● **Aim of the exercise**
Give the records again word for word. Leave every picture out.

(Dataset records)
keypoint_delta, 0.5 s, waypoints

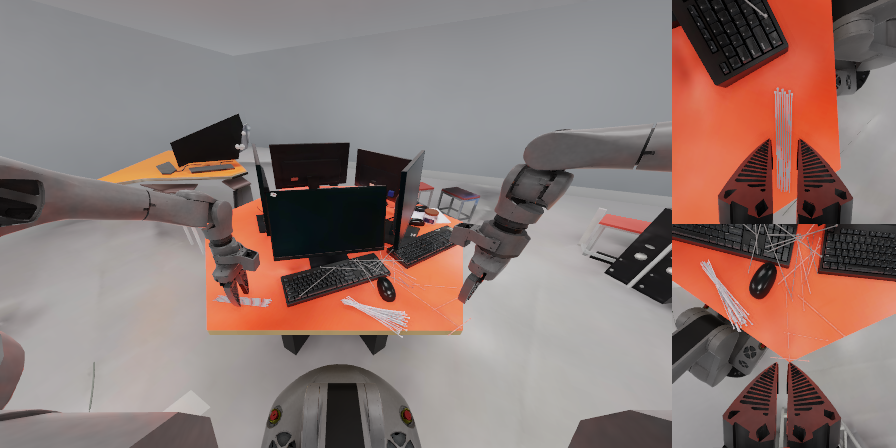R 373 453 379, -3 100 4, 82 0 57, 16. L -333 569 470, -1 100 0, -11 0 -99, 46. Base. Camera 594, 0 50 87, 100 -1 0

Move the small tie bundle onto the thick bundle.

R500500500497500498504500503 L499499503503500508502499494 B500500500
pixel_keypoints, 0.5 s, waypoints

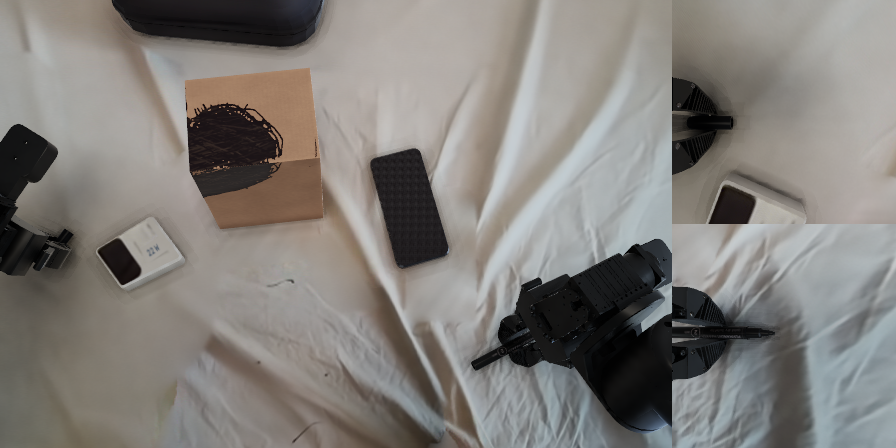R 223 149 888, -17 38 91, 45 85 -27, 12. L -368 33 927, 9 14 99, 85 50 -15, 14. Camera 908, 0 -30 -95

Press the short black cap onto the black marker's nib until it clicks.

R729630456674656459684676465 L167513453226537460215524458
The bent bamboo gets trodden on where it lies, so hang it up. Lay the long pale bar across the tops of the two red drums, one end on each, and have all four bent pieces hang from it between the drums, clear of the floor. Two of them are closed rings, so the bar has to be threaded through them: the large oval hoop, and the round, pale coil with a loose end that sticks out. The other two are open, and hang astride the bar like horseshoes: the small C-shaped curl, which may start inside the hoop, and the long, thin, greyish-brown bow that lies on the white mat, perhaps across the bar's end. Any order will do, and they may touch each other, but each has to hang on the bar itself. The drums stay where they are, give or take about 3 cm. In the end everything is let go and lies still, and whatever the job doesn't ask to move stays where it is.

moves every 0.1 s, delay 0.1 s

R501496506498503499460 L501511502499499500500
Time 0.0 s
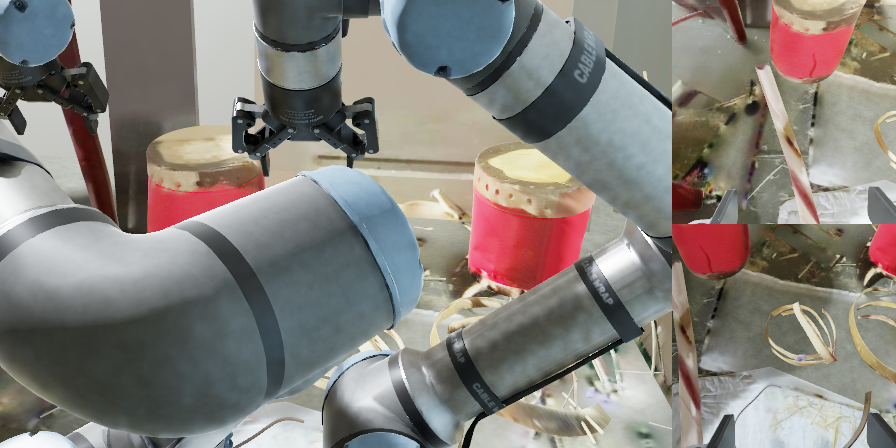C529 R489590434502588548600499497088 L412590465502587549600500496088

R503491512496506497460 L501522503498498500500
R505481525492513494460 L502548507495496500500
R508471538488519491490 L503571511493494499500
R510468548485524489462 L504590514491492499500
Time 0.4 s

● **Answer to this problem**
keypoint_delta, 0.5 s, waypoints

R 373 453 379, -3 100 4, 82 0 57, 16. L -333 569 470, -1 100 0, -11 0 -99, 46. Base. Camera 594, 0 50 87, 100 -1 0

Move the small tie bundle onto the thick bundle.

R500500500497500498504500503 L499499503503500508502499494 B500500500
pixel_keypoints, 0.5 s, waypoints

R 223 149 888, -17 38 91, 45 85 -27, 12. L -368 33 927, 9 14 99, 85 50 -15, 14. Camera 908, 0 -30 -95

Press the short black cap onto the black marker's nib until it clicks.

R729630456674656459684676465 L167513453226537460215524458
The bent bamboo gets trodden on where it lies, so hang it up. Lay the long pale bar across the tops of the two red drums, one end on each, and have all four bent pieces hang from it between the drums, clear of the floor. Two of them are closed rings, so the bar has to be threaded through them: the large oval hoop, and the round, pale coil with a loose end that sticks out. The other two are open, and hang astride the bar like horseshoes: the small C-shaped curl, which may start inside the hoop, and the long, thin, greyish-brown bow that lies on the white mat, perhaps across the bar's end. Any order will do, and they may touch each other, but each has to hang on the bar itself. The drums stay where they are, give or take about 3 cm. In the end everything is let go and lies still, and whatever the job doesn't ask to move stays where it is.

moves every 0.1 s, delay 0.1 s

R501496506498503499460 L501511502499499500500
Time 0.0 s
C529 R489590434502588548600499497088 L412590465502587549600500496088

R503491512496506497460 L501522503498498500500
R505481525492513494460 L502548507495496500500
R508471538488519491490 L503571511493494499500
R510468548485524489462 L504590514491492499500
Time 0.4 s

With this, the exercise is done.